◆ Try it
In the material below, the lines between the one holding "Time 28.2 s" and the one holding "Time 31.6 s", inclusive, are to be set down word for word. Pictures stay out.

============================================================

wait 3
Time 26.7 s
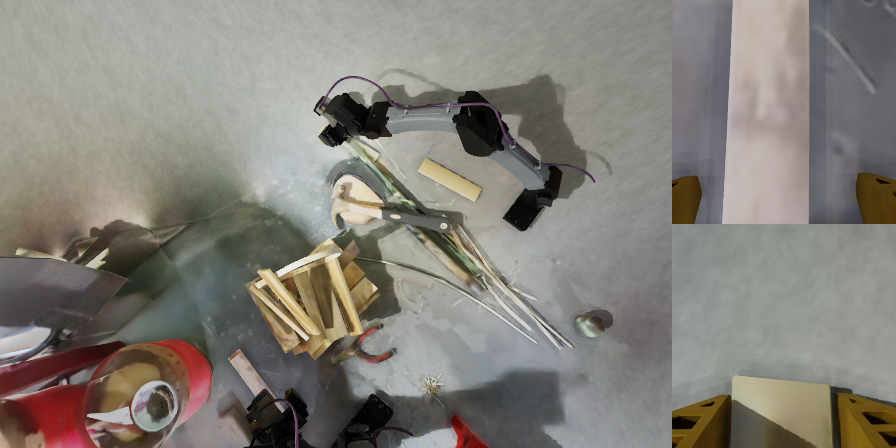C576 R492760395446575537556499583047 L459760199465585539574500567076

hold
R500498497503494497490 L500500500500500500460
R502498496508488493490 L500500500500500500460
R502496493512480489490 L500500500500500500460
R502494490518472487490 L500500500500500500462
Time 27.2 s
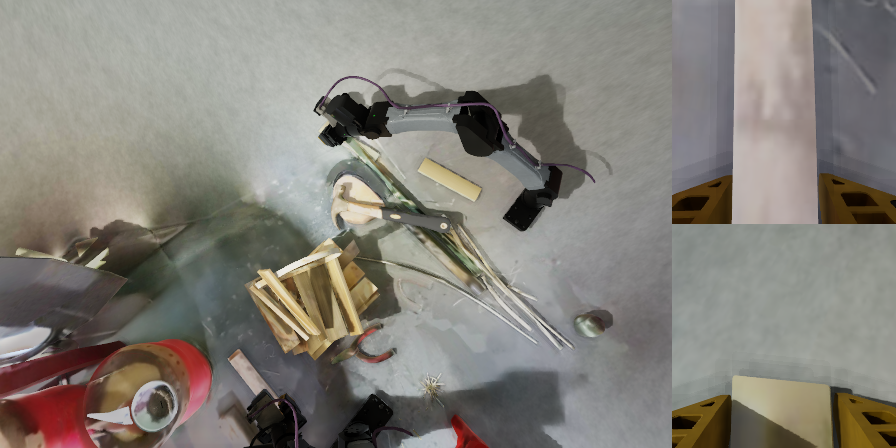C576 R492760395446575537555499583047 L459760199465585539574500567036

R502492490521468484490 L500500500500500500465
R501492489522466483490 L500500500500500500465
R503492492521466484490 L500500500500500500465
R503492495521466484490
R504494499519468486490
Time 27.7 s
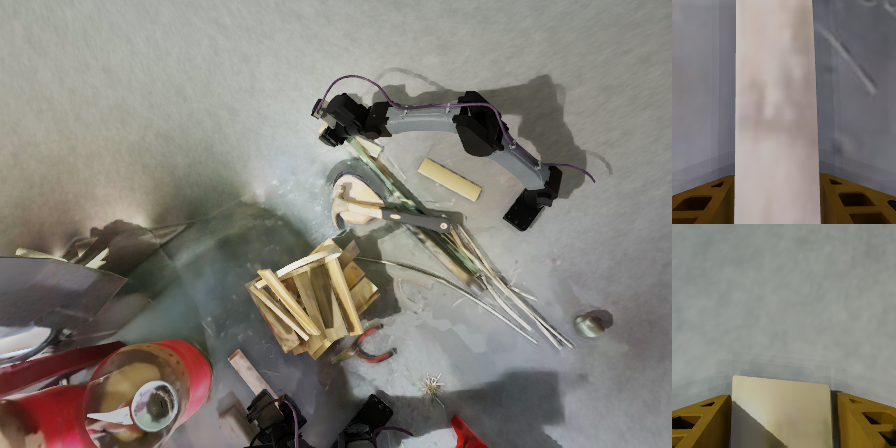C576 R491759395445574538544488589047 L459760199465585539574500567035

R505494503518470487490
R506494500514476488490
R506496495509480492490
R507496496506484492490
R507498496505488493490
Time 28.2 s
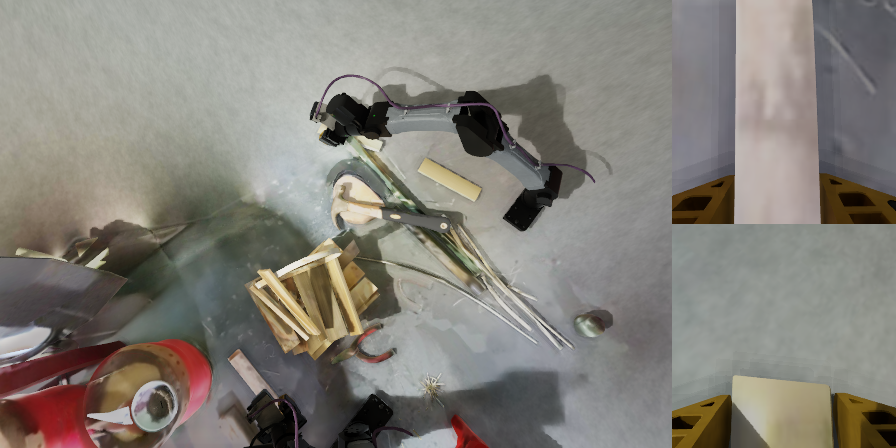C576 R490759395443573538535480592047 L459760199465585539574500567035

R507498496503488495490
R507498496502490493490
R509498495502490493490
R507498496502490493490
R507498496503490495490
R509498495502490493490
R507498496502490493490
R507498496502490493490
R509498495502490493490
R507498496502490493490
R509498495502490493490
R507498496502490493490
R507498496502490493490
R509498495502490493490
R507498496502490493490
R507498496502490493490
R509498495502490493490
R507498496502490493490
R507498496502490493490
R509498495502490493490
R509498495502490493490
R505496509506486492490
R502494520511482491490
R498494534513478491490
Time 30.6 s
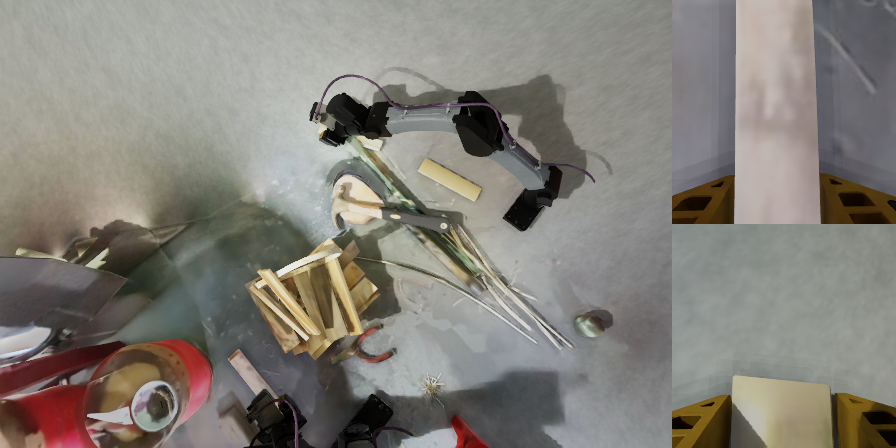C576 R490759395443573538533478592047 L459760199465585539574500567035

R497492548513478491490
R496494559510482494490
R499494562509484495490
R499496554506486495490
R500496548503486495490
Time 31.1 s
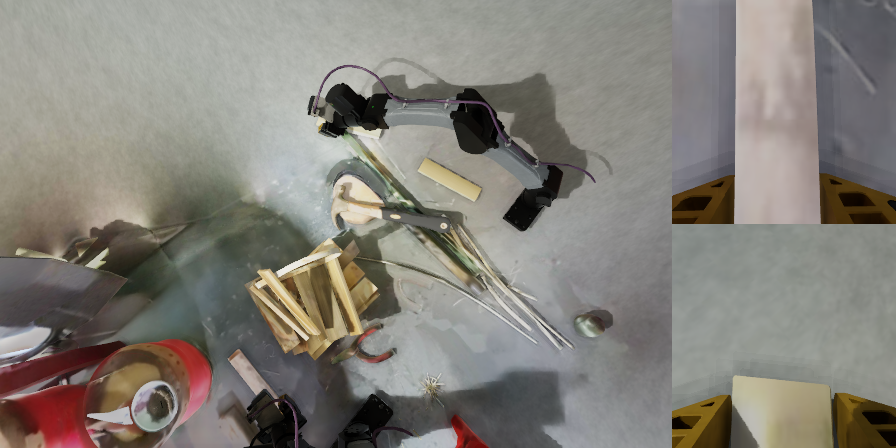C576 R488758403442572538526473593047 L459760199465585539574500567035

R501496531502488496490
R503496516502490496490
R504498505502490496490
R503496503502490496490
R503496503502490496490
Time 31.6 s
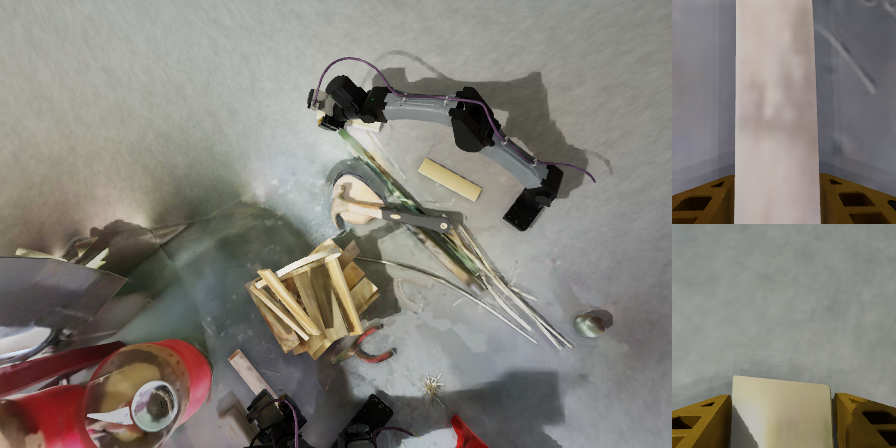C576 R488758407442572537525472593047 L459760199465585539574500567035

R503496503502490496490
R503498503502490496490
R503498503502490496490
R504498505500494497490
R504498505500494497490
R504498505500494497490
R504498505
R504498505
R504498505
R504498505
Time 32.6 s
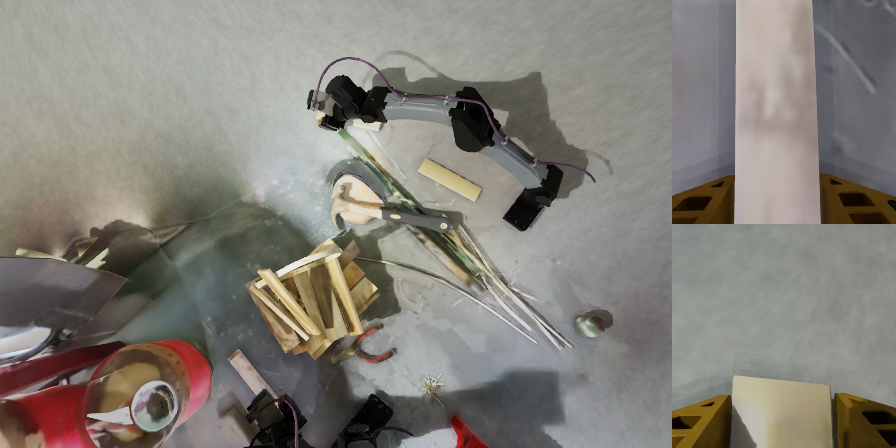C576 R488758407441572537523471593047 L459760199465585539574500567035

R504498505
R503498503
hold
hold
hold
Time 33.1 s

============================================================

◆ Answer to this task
Time 28.2 s
C576 R490759395443573538535480592047 L459760199465585539574500567035

R507498496503488495490
R507498496502490493490
R509498495502490493490
R507498496502490493490
R507498496503490495490
R509498495502490493490
R507498496502490493490
R507498496502490493490
R509498495502490493490
R507498496502490493490
R509498495502490493490
R507498496502490493490
R507498496502490493490
R509498495502490493490
R507498496502490493490
R507498496502490493490
R509498495502490493490
R507498496502490493490
R507498496502490493490
R509498495502490493490
R509498495502490493490
R505496509506486492490
R502494520511482491490
R498494534513478491490
Time 30.6 s
C576 R490759395443573538533478592047 L459760199465585539574500567035

R497492548513478491490
R496494559510482494490
R499494562509484495490
R499496554506486495490
R500496548503486495490
Time 31.1 s
C576 R488758403442572538526473593047 L459760199465585539574500567035

R501496531502488496490
R503496516502490496490
R504498505502490496490
R503496503502490496490
R503496503502490496490
Time 31.6 s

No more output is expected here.